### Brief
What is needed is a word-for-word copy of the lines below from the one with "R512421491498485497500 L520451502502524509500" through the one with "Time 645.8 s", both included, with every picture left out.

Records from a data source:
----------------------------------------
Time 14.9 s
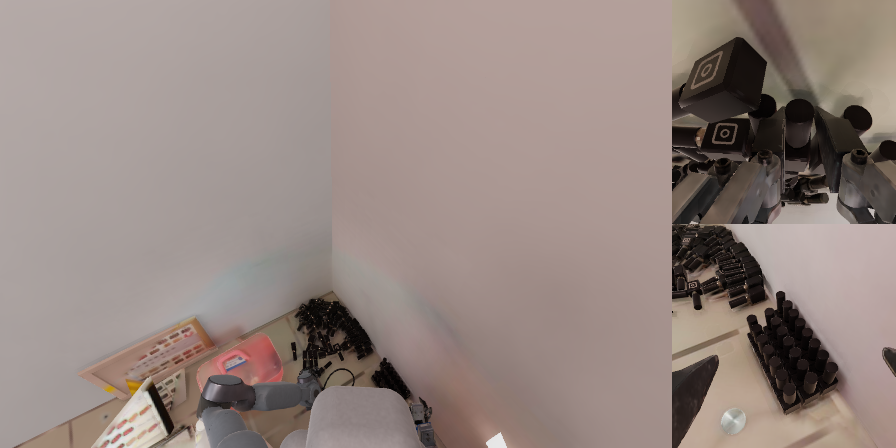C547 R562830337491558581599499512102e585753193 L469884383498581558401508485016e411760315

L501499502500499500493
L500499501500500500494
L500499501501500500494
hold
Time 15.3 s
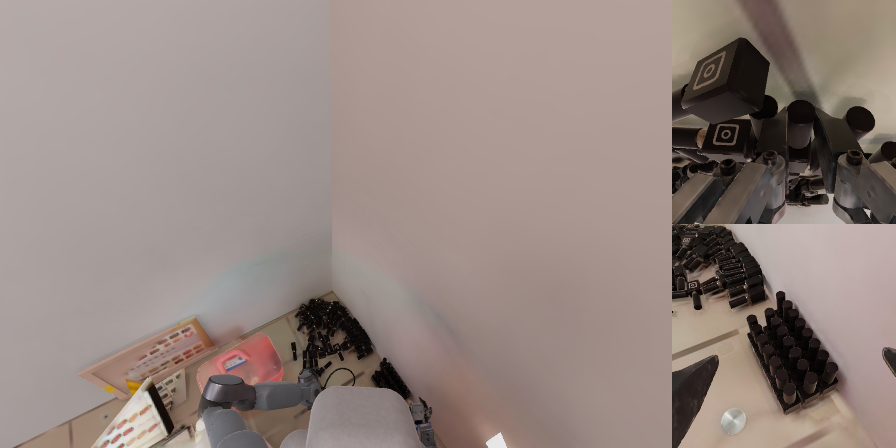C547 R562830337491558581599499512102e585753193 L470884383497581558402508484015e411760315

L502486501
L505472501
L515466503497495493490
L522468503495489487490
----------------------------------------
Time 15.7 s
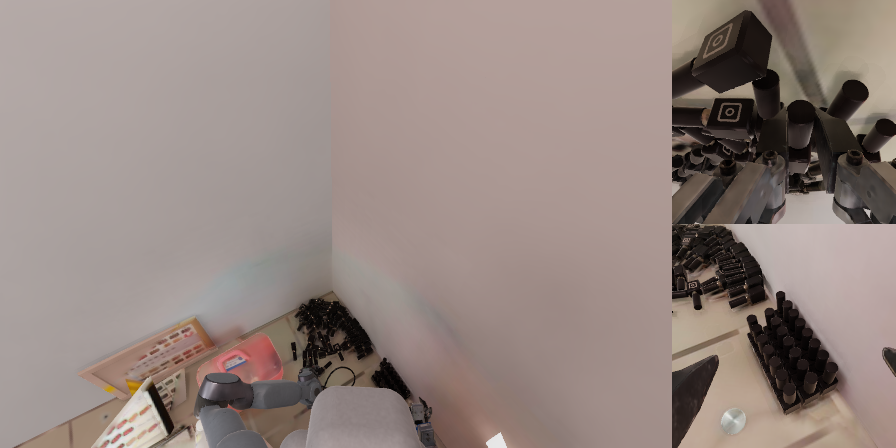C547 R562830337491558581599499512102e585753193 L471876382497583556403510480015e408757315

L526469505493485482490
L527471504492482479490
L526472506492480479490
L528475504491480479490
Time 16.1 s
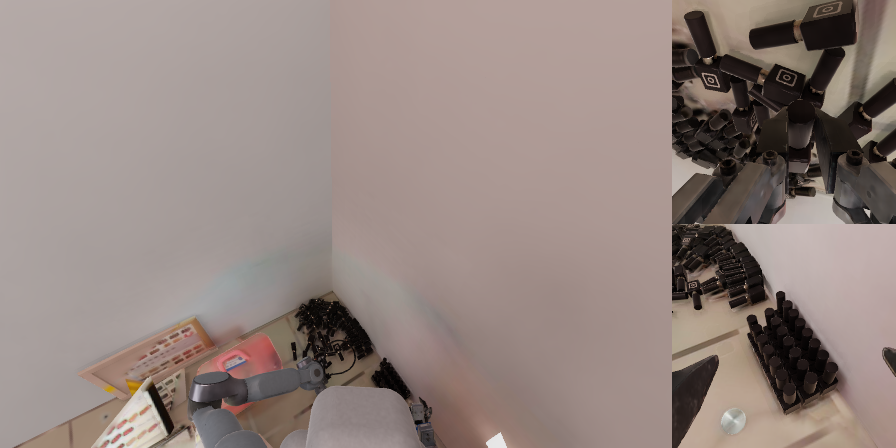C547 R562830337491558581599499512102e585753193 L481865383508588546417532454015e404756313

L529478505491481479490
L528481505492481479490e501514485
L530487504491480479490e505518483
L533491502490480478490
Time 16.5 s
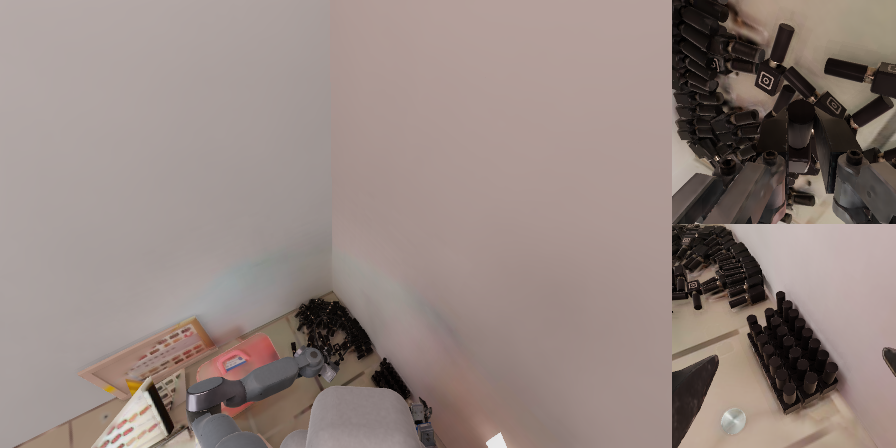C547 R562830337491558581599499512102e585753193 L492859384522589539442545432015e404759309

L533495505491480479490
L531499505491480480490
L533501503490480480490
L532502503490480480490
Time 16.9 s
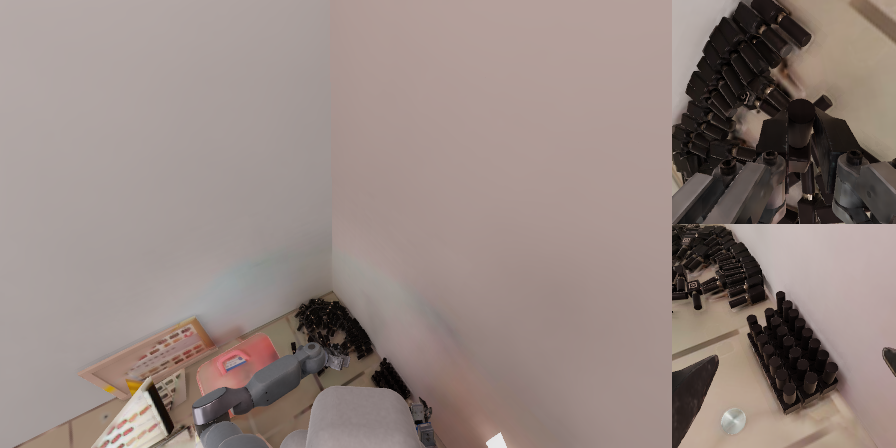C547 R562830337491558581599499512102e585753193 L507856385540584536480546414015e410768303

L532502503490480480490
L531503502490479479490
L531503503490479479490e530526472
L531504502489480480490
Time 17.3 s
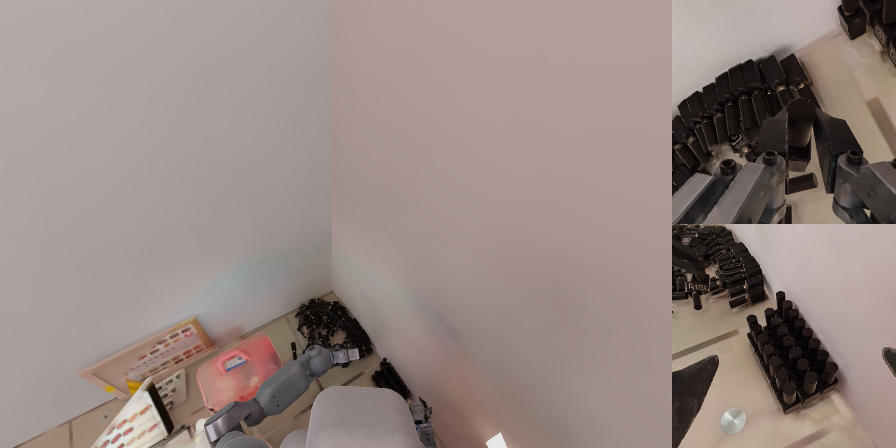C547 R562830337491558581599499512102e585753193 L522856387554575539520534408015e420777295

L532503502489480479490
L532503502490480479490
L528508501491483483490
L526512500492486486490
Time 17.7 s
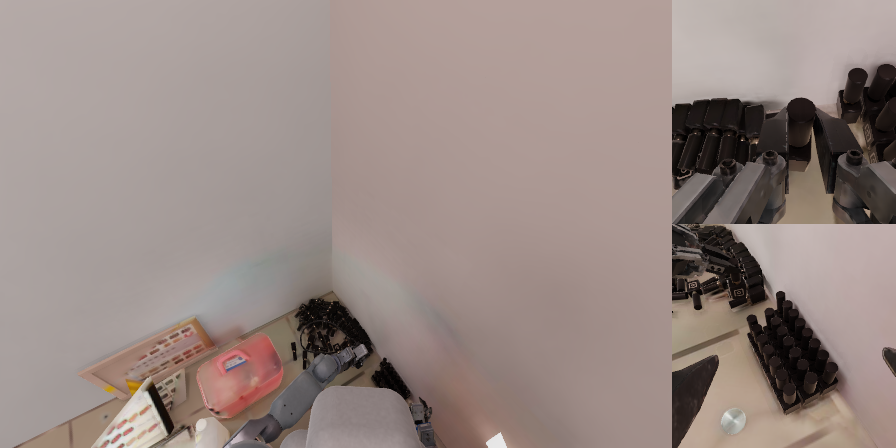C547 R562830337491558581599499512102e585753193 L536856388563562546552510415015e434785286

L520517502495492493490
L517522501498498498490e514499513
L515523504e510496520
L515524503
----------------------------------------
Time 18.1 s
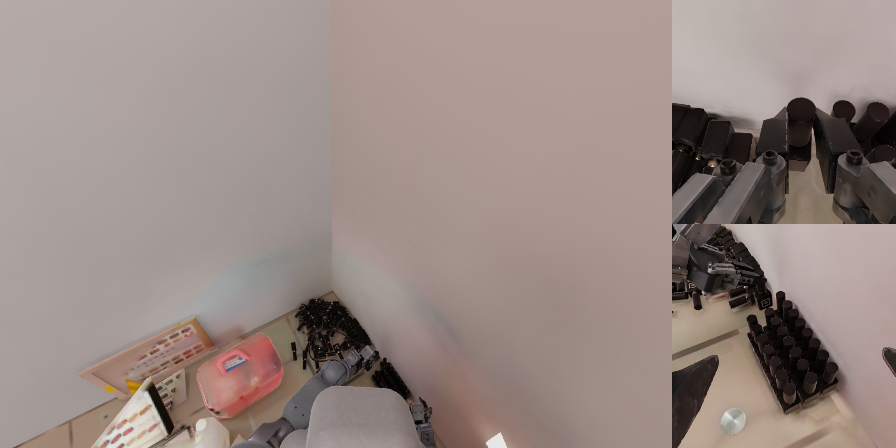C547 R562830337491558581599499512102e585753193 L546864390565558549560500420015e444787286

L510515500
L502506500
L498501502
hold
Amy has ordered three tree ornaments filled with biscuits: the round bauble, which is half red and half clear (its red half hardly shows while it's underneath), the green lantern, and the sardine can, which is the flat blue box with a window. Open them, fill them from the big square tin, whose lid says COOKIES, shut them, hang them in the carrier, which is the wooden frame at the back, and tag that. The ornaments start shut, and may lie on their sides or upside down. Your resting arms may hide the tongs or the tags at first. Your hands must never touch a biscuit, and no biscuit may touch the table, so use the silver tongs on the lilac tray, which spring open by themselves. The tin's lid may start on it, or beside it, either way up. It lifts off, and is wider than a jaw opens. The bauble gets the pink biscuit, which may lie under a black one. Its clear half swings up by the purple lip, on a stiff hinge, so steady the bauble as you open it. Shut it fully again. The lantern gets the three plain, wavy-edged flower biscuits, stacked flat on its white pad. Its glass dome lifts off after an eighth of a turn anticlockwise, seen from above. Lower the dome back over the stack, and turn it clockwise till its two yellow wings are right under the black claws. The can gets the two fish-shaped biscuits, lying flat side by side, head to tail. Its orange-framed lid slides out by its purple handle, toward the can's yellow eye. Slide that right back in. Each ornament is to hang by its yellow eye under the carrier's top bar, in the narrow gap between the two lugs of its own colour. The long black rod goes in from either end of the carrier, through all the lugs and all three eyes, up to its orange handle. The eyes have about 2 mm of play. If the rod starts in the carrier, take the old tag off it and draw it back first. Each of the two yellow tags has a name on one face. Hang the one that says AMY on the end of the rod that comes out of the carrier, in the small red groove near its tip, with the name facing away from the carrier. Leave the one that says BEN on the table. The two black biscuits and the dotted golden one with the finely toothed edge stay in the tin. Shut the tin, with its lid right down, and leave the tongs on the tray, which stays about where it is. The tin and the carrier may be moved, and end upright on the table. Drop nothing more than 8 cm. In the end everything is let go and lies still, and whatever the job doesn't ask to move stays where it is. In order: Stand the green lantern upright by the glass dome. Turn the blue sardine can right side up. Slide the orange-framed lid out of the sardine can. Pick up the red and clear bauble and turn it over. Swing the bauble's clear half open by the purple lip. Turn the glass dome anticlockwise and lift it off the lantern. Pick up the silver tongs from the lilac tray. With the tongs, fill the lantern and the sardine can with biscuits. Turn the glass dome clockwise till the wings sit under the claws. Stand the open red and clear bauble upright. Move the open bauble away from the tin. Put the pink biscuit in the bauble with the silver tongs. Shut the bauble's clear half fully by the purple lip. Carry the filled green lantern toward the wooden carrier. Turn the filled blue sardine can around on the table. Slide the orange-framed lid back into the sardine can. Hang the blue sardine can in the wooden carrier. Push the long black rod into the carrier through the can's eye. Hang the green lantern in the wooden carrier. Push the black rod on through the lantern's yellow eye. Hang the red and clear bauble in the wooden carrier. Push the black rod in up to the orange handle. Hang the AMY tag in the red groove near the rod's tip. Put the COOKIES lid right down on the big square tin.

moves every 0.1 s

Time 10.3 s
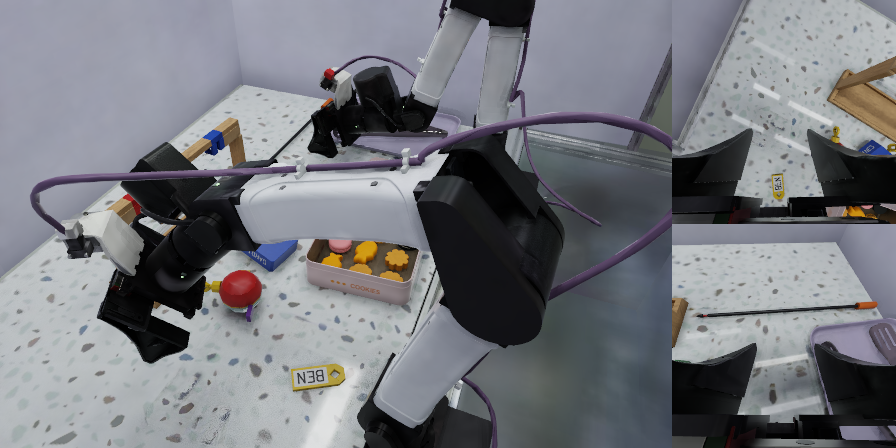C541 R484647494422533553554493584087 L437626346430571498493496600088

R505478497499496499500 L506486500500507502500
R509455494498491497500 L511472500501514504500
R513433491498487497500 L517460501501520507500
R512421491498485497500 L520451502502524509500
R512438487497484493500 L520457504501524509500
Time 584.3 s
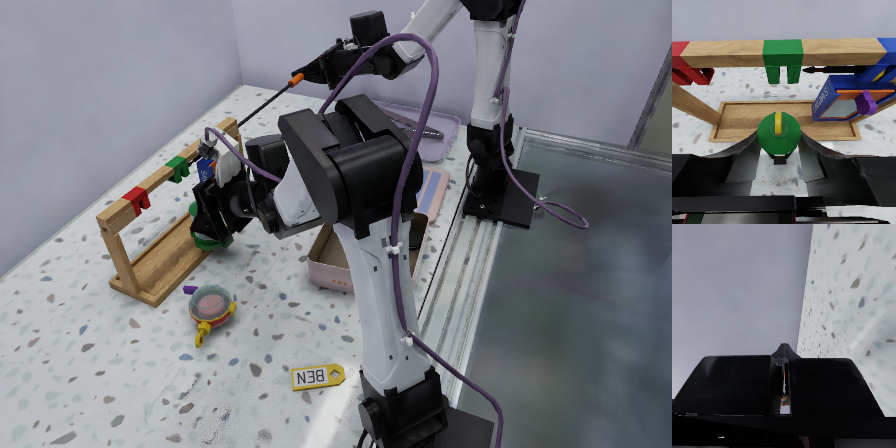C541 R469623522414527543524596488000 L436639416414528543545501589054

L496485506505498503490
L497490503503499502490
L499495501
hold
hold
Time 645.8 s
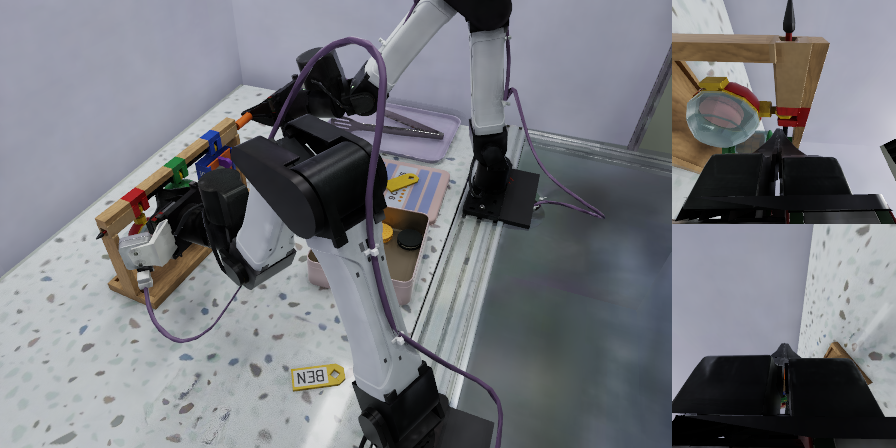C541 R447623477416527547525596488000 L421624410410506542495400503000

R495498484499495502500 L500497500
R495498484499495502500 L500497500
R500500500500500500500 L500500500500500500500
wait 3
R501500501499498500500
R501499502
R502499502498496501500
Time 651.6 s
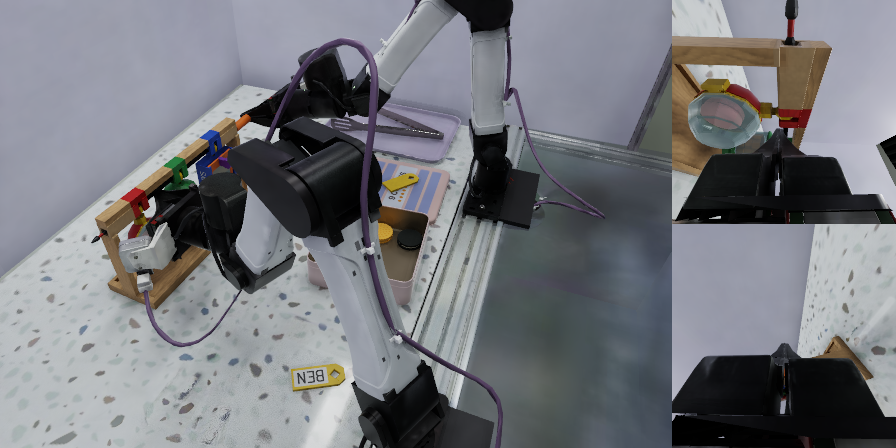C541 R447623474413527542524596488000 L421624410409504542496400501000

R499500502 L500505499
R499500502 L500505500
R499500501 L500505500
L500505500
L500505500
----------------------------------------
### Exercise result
R512421491498485497500 L520451502502524509500
R512438487497484493500 L520457504501524509500
Time 584.3 s
C541 R469623522414527543524596488000 L436639416414528543545501589054

L496485506505498503490
L497490503503499502490
L499495501
hold
hold
Time 645.8 s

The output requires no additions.